A simple model of additive limb segment angle covariances. A, Limb orientation basic covariance with t = s = f (black line) compared with the average linear trajectory for marching (t = 0.86 · s = 0.93 · f; brown). B, Limb length basic covariance (along the line t = −s) leading to a foot lift covariance with shank and foot segments in phase (t = −s = −f; dashed black line) and a limb compression covariance with shank and foot out of phase (t = −s = f; dashed black line). C, Examples of additive covariance. Linear combinations of elementary covariance vectors result in planar covariance patterns (gray planes) resembling those observed during walking, hopping, and crouched walking (compare with Fig. 2 A). The in-place linear trajectories averaged across subjects were: t = −1.60 · s = −1.15 · f for stepping in place (blue), t = −1.28 · s = −0.72  · f for crouched stepping in place (gray), and t = −0.85 · s = 0.72 · f for hopping in place (green).
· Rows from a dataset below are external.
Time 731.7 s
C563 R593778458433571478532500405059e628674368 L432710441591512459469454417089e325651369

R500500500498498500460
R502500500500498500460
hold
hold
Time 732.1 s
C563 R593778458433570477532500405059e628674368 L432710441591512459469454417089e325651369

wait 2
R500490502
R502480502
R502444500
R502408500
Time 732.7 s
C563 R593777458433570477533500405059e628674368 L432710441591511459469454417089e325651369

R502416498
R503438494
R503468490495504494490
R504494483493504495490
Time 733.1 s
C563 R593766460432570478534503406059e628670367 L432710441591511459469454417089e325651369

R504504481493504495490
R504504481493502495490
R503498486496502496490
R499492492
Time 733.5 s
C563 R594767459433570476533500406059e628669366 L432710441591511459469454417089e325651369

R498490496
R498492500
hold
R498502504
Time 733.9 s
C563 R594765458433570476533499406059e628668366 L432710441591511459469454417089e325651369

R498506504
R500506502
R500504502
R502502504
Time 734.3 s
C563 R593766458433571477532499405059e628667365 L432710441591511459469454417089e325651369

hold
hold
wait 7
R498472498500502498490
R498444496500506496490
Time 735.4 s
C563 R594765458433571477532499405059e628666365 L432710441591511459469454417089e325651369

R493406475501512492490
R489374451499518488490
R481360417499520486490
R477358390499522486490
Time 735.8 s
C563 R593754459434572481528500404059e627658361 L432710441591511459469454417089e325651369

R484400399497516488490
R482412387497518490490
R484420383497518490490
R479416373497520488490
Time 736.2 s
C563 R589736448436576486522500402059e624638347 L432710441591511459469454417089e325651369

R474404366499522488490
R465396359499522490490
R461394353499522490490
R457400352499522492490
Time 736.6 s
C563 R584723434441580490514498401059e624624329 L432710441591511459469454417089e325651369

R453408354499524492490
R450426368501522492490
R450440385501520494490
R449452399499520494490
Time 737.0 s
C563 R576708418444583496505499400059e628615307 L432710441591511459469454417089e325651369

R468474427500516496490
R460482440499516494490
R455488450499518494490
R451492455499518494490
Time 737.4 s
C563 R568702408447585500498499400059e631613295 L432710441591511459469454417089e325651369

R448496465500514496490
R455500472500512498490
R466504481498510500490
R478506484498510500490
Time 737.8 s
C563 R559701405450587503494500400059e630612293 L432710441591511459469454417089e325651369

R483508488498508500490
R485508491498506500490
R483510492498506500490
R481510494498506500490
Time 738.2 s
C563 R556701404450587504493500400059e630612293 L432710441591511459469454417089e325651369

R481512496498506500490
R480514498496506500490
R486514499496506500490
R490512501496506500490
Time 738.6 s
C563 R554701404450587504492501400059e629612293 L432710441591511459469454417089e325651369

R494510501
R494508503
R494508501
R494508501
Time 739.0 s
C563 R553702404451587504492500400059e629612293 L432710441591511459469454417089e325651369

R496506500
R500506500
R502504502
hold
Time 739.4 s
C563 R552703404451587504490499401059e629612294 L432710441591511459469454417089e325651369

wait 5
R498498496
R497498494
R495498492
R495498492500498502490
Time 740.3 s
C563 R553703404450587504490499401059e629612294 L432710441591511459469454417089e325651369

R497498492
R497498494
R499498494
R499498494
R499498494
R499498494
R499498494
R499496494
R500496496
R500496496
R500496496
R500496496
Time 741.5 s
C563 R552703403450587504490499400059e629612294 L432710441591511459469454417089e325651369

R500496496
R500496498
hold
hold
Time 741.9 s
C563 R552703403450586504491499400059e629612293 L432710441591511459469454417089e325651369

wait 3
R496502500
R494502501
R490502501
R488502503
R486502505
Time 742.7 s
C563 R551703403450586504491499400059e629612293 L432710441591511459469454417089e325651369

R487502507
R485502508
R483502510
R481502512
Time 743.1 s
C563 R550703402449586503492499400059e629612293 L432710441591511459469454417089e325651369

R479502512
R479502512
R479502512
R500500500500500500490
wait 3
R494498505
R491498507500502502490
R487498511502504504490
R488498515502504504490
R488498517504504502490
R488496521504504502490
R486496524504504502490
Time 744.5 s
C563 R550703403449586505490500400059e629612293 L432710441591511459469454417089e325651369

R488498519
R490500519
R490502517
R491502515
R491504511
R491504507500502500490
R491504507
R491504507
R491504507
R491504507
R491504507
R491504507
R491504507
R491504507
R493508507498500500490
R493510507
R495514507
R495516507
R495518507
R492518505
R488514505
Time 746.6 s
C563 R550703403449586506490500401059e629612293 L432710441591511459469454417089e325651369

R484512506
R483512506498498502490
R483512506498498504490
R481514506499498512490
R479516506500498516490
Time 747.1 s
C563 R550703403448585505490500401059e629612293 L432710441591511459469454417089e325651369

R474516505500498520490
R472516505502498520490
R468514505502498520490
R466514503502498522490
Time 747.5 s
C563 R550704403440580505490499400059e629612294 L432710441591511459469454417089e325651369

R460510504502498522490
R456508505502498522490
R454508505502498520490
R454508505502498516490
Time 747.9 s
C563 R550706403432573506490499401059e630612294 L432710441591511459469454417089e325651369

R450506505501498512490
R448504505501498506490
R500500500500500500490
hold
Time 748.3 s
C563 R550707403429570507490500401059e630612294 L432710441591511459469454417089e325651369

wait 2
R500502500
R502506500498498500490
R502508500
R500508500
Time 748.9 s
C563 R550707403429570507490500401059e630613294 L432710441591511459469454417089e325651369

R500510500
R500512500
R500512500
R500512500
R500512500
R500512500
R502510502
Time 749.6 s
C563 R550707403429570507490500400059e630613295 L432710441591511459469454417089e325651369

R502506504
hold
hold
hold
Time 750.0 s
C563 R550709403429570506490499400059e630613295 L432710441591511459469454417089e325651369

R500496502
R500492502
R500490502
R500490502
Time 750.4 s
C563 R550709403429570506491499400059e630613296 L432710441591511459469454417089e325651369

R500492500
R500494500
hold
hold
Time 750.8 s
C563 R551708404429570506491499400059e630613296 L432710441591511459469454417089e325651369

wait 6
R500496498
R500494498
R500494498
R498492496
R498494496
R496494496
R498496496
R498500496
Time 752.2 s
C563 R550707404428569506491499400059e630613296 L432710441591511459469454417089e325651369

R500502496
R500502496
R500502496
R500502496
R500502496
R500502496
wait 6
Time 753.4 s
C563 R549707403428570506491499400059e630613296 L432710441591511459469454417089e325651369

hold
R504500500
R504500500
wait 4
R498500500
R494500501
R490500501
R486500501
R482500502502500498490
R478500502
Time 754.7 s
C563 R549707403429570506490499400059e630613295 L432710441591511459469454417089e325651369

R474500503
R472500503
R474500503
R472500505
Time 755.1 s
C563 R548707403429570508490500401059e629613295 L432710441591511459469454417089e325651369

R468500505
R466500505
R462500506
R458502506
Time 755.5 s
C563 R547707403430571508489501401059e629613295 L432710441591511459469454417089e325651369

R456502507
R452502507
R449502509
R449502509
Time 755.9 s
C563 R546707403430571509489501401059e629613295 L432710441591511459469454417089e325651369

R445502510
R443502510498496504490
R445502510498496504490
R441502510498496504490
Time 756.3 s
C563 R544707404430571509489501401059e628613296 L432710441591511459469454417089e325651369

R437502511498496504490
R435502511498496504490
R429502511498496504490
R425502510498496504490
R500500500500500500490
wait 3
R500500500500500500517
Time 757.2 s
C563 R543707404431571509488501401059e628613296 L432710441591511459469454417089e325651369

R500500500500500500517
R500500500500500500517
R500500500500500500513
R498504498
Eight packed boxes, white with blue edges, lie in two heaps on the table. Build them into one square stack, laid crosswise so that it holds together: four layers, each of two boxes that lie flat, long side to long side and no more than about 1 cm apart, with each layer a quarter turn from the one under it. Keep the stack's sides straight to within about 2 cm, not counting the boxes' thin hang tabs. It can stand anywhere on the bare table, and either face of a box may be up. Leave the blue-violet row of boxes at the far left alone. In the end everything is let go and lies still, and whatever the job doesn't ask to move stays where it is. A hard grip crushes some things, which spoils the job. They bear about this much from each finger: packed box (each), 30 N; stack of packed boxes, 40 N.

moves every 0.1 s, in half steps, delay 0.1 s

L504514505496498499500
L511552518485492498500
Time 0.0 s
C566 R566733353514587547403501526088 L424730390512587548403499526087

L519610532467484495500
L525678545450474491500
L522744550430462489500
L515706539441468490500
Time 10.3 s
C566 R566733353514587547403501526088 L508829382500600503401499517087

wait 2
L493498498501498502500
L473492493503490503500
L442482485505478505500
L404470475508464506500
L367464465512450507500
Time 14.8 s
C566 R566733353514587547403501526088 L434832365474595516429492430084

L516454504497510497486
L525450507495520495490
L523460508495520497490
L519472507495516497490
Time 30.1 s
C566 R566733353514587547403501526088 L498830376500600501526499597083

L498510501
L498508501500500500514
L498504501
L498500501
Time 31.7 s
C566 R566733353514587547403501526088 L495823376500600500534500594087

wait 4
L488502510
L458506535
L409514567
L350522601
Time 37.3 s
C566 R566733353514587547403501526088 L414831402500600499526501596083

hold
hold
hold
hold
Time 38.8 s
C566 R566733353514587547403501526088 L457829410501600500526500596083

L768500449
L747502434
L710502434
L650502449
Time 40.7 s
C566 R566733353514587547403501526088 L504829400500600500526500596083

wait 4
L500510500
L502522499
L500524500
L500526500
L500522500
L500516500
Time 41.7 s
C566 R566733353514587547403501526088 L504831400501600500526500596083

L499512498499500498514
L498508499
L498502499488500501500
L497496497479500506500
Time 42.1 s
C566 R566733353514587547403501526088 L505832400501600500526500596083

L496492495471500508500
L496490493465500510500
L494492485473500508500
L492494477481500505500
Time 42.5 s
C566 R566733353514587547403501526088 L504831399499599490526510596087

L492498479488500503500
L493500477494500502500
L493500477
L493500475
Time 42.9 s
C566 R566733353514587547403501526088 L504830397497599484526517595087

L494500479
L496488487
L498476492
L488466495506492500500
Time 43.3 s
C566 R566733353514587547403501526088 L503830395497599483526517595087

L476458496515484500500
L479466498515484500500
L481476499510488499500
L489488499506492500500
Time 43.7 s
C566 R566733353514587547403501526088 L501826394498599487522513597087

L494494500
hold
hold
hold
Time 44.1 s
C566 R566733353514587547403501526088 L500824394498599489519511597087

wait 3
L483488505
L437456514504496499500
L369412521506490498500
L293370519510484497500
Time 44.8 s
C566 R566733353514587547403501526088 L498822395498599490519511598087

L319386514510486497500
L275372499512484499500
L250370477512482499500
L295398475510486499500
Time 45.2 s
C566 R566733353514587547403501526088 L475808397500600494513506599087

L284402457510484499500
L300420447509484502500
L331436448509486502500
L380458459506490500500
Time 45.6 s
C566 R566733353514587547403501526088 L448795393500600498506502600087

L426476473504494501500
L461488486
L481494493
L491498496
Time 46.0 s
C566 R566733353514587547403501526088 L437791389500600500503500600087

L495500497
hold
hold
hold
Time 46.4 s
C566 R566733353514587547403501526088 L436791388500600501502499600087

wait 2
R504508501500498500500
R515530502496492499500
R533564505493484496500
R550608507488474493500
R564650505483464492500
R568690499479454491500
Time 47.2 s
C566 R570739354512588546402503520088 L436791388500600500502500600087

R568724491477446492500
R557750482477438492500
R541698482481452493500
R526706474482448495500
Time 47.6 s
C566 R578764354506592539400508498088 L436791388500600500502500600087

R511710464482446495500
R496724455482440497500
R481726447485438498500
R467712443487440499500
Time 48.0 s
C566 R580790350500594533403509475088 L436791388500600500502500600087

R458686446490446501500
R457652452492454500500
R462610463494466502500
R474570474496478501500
Elevation angles: t, thigh; s, shank; f, foot.

Figure 7.

General foot placement characteristics and association of plane trajectories of the segment angles with endpoint motion. A, Left panel, Foot orientation (gray triangles formed by connecting LM-VM-HE markers) and ground reaction forces (upward pointing vectors) during over-ground walking, running, and hopping at a natural speed plotted every 14% of the gait cycle in one representative subject. Middle panel, Averaged (±SD; n = 8 subjects) time course of the instantaneous position of the COP relative to the foot during stance. Right panel, Excursion and mean position (asterisk) of the COP for each gait. B, Stick diagram, gait loop (for walking), and virtual endpoint trajectories obtained from PC₁* and PC₂* (see Appendix). Mapping of the polar coordinates of the limb axis (left) to the coordinates of the covariance plane (right) is shown for walking using the grid. Limb orientation (t = s = f) and limb length (stepping in-place) covariance directions are indicated. Note an oblique orientation of the two axes. In the bottom panel, virtual endpoint trajectories obtained from PC₁* and PC₂* and transformed to the foot frame are shown for walking, running, and hopping in one representative subject. Asterisks denote mean COP positions during stance in each gait.